- O presidente da FIA, Mohammed ben Sulayem, disse que, se houver uma 12ª equipe na Fórmula 1, ela será chinesa, em declaração feita durante as 24 Horas de Le Mans.
- A fala ocorre em meio a rumores de que a BYD estuda entrada na categoria, enquanto a Cadillac atua na temporada atual apoiada pela General Motors.
- Ben Sulayem já defendeu a expansão do grid da F1; em 2023 abriu processo para aumentar o número de equipes, enfrentando resistência inicial.
- O projeto inicial de entrada tratava da equipe Andretti, que foi recusada; a adesão só ganhou andamento com a Cadillac.
- A Fórmula 1 permite até 24 carros, e o dirigente reforçou que, se houver nova equipe, ela deverá ser da China. A China não teve equipe asiática desde 2018.
O presidente da FIA, Mohammed ben Sulayem, afirmou durante as 24 Horas de Le Mans que, se houver uma 12ª equipe na Fórmula 1 no futuro próximo, essa equipe será chinesa. A declaração reforça o interesse da categoria pela expansão do grid para além das 10 equipes atuais.
Segundo o dirigente, a ideia não é simplesmente adicionar uma equipe, mas escolher a equipe certa para incorporar o campeonato. A China aparece como destino possível, caso haja continuidade do interesse apresentado pelo mercado local.
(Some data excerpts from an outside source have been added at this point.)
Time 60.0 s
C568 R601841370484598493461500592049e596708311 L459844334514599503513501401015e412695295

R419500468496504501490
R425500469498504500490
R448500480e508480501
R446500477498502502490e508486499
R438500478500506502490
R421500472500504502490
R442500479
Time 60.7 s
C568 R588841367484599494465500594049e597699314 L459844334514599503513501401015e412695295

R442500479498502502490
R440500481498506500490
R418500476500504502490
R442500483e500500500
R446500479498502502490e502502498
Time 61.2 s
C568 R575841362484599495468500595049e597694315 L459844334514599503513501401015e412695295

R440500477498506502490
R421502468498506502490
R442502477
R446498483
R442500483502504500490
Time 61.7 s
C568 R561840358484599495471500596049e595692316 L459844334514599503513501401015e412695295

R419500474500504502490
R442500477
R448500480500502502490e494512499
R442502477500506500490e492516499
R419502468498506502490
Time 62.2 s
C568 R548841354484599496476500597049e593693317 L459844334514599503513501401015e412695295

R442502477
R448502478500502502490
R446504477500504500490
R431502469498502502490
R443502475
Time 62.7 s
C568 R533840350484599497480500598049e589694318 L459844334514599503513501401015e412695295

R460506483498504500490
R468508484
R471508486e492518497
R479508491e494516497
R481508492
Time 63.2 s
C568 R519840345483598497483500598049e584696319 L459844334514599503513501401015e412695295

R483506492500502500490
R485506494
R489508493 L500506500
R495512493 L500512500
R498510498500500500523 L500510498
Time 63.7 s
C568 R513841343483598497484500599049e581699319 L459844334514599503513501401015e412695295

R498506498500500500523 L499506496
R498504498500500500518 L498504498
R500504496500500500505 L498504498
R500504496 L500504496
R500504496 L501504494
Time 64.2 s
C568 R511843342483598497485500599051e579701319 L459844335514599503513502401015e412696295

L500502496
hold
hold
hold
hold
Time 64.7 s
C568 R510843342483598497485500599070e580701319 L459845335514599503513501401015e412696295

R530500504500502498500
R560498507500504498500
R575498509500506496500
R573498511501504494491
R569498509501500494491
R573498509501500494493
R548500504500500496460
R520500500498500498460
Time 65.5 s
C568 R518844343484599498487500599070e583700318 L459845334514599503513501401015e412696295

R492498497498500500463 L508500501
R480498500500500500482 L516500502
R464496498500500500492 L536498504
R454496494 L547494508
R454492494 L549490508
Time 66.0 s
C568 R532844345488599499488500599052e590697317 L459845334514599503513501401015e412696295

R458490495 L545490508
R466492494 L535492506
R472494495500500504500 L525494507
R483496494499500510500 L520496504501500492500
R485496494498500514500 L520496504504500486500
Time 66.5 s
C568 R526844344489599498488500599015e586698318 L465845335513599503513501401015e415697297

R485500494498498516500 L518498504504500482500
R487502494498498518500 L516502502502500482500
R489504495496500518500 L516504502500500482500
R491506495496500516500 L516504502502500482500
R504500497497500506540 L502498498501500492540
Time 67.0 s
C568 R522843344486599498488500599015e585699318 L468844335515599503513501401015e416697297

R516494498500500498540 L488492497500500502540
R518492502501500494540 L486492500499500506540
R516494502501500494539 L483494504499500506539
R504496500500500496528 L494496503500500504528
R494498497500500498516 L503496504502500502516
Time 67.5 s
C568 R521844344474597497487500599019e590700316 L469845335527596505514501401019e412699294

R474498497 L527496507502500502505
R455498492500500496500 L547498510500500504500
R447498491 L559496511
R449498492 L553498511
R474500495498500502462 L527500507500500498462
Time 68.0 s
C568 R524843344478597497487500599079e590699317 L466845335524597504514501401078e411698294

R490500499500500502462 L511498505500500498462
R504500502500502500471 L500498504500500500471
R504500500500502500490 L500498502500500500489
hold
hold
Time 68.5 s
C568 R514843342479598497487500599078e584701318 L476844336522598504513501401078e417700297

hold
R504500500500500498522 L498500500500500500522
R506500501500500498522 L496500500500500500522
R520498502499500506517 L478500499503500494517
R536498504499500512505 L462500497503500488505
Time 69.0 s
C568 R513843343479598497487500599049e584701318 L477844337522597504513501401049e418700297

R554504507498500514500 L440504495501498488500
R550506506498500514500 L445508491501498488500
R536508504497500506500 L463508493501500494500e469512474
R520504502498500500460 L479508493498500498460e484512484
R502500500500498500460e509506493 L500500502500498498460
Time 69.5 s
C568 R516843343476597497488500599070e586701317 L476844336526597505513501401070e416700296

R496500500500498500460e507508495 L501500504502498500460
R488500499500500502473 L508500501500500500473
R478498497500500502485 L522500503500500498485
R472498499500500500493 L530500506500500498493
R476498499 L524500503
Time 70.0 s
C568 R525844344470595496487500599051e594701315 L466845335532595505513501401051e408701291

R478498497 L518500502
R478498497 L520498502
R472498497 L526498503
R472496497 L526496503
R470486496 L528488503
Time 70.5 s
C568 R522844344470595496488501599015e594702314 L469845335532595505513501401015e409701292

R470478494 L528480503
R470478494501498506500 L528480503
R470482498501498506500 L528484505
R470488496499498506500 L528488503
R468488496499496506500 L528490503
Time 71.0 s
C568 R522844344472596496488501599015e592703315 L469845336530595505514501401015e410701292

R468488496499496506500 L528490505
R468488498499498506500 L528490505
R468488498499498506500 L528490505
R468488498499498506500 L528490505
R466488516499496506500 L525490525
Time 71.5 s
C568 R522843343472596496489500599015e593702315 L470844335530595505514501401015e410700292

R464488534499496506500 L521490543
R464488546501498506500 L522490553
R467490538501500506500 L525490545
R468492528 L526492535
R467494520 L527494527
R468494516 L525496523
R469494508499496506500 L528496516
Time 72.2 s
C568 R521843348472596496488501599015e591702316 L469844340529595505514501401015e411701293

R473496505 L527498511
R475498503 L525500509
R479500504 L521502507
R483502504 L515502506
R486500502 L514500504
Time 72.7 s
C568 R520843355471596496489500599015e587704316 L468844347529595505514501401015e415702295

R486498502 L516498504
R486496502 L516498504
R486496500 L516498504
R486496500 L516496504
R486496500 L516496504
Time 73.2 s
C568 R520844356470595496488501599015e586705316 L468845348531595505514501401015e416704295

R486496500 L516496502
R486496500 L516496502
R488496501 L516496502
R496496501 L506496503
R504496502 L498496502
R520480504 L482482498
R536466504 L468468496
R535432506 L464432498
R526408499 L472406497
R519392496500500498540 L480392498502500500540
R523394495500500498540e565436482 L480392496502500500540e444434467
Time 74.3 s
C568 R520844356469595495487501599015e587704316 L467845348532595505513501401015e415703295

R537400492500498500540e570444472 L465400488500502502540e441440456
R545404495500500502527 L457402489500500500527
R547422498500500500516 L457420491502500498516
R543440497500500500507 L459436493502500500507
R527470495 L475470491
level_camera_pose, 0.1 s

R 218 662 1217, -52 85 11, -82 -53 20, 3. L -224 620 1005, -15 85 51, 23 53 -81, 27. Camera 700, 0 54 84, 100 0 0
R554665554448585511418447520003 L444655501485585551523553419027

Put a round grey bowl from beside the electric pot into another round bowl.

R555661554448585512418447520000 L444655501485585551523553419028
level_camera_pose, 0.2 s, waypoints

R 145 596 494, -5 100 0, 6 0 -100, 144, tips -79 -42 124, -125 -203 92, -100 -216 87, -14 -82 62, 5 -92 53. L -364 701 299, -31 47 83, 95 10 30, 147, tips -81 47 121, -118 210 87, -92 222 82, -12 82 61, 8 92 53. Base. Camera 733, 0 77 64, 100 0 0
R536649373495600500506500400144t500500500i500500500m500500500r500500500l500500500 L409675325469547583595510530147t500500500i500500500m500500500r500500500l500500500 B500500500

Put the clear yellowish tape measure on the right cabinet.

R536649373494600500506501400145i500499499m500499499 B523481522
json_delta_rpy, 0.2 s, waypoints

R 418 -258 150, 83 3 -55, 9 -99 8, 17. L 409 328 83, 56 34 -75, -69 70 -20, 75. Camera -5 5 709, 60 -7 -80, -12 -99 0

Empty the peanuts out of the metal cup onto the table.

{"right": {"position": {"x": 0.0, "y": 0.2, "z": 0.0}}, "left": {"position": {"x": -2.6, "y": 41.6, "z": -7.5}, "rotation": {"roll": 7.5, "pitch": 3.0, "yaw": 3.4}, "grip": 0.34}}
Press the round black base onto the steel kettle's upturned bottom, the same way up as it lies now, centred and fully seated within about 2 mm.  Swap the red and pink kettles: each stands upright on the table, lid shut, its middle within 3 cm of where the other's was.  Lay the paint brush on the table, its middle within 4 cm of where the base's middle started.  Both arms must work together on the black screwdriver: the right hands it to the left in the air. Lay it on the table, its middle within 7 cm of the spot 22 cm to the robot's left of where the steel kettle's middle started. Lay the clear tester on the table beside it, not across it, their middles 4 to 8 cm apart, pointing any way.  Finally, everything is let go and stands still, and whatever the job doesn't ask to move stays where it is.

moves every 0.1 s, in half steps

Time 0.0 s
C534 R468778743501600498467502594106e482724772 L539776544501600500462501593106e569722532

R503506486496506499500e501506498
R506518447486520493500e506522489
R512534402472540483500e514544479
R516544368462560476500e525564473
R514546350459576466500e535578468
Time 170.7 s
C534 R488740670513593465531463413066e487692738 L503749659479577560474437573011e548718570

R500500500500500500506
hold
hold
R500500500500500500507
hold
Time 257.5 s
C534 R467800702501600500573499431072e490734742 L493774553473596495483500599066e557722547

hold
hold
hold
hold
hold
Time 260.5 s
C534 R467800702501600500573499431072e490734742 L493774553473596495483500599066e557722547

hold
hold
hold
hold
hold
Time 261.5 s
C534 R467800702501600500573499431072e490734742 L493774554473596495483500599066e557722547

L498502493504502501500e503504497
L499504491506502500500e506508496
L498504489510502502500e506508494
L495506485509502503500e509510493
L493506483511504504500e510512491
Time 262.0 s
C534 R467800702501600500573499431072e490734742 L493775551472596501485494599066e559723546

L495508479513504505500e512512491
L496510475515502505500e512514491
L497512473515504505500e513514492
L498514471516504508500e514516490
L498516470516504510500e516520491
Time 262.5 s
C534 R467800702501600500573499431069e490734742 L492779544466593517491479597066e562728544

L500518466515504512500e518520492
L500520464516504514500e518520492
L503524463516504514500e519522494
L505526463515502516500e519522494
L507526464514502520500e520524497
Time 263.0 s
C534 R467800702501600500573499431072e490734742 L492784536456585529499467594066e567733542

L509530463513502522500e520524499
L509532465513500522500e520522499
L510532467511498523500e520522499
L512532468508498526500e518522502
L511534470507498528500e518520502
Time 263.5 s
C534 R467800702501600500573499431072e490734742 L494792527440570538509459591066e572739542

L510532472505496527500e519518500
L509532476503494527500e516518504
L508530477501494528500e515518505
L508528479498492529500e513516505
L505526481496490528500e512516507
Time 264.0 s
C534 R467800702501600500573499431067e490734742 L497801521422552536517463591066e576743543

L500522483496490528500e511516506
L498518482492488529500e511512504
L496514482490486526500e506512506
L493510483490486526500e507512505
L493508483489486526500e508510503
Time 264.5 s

A FIA já sinalizou apoio à expansão da F1, que em 2023 abriu espaço para mais uma equipe. Na temporada atual, a Cadillac ingressou na disputa, com a Cadillac operando sob a tutela da General Motors, marco relevante para o processo de abertura de novas escuderias.
A manutenção do tema aponta que o regulamento atual permite até 24 carros. Ben Sulayem deixou claro que, se vier uma equipe, a probabilidade aponta para a China, mantendo o foco na ampliação do grid.
A Fórmula 1 não tem força asiática desde 2018, quando a Force India passou a Racing Point. No cenário atual, o único vínculo direto com a China envolve o piloto Guanyu Zhou, que atuou pela Sauber e, em 2024, é reserva da Cadillac. Fontes próximas às negociações acompanham o movimento com cautela.